The theory of arterial acceleration (AA) proposes that heart contraction is supported by a temporary and short-lasting contraction in arterial smooth muscle layers. Theoretically, it relies upon a stretch induced depolarization of smooth muscle cells at the aortic notch that spreads along the branches of the arterial tree via intercellular gap junctions. This wave of depolarization leads to a short-lasting contraction in the circularly arranged smooth muscle cells and generates a peristaltic wave from proximal to distal. In blood velocity or blood pressure recordings AA underlies the Sys1 component that becomes stronger the further it travels downstream. It adds to the Sys2 component, which is the pressure wave generated by the ejection of blood volume into the aorta that pushes forward the volume already present. This Sys2 component will follow the way of least resistance. The Sys1 component has a better tissue penetration than Sys2 and/or diastole which explains why intracranial pressure (ICP) elevation is accompanied by an increase in pulsatility index (PI). According to the author, the theory of AA leads to a better understanding of wave form morphology and, thereby, provides new perspectives for research into the detection, monitoring and treatment of ICP elevation.

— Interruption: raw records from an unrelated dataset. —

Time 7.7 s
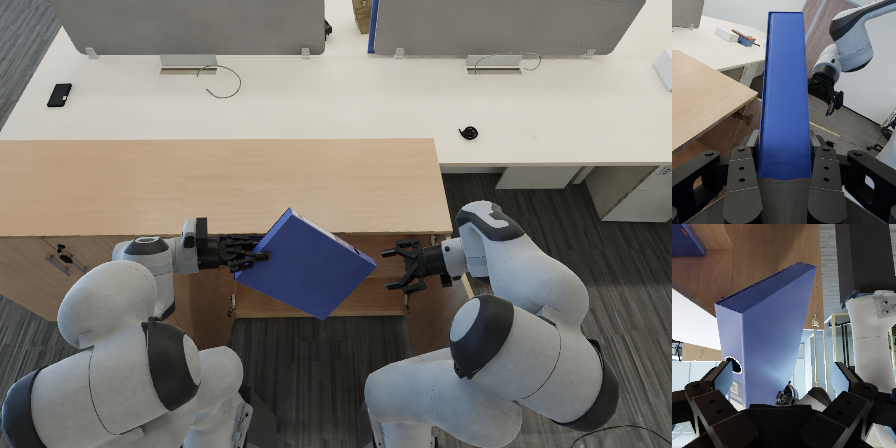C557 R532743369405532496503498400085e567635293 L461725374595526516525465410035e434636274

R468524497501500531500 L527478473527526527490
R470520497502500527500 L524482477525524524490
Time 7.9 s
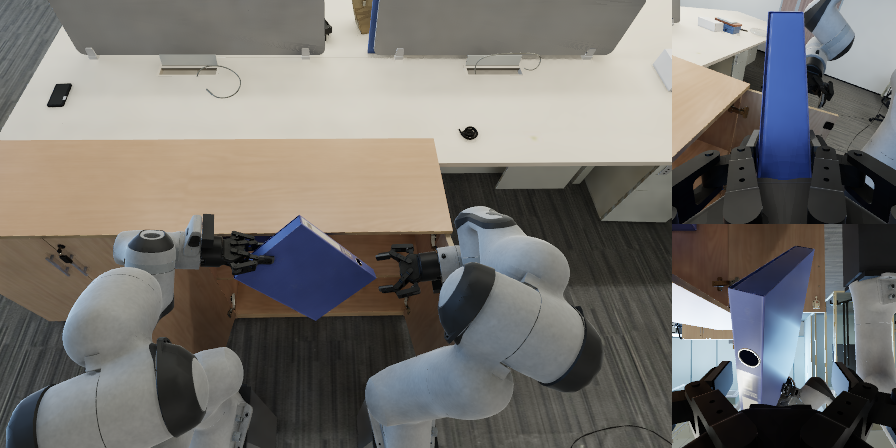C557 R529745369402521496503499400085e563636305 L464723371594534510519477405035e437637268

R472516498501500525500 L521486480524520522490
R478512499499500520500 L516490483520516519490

Introduction to the theory of arterial acceleration

After its introduction (Schaafsma, 2014), the theory of arterial acceleration (AA) is supported by new physiological and clinical observations (Schaafsma et al., 2024; Chan et al., 2025). Basically, the theory proposes that early during the ejection phase of the heart, the sudden increase in intraluminal pressure in the aorta triggers a depolarization wave in smooth muscle cells of the arterial tree. The arterial tree behaves as an electrically coupled syncytium because of the abundant presence of gap junctions (e.g., Haddock and Hill, 2005). This depolarization wave is thought to travel at its own speed from proximal to distal, effortlessly following the branching arterial tree up to the arterioles of all the bodies capillary systems. The depolarization evokes an intracellular calcium spike, hypothetically causing a brief contraction (e.g., Smith et al., 2020). The more distal we measure, the more powerful AA, since its effect builds upon the pressure generated in more proximal segments. This wave underlies the first peak in a systolic waveform: Sys1.

In contrast, the pressure wave generated by myocardial contraction results from the addition of blood volume into the ascending aorta pushing forward the volume already present. This wave will follow the path of least resistance. It is expected to dilute along the many branches of the arterial tree due to the great increase in gross cross-sectional area. This wave underlies the second peak in a systolic waveform: Sys2.

Taken together, the systolic waveform is a wave in transition: Sys2 exclusive in the aortic notch, biphasic in cephalic arteries but transforming to Sys1 exclusive in the distal arteries of the extremities. When we palpate the pulse at the radial artery, we feel heart frequency but not heart contraction: under most circumstances the systolic wave in distal arteries is entirely generated by AA.

At this point it is important to underline the fundamental differences between pressure and flow (velocity) recordings. Pressure is the driving force to flow. It is the resultant of blood volume that has been forced into the elastic capacitance formed by the aorta and its major branches (Windkessel model by Frank, (1990). Pressure is ill-maintained because there is a constant leakage of blood via the distant arteries: the volume needs to be restored by the inflow of a comparable amount of blood volume through the regular pumping of the heart.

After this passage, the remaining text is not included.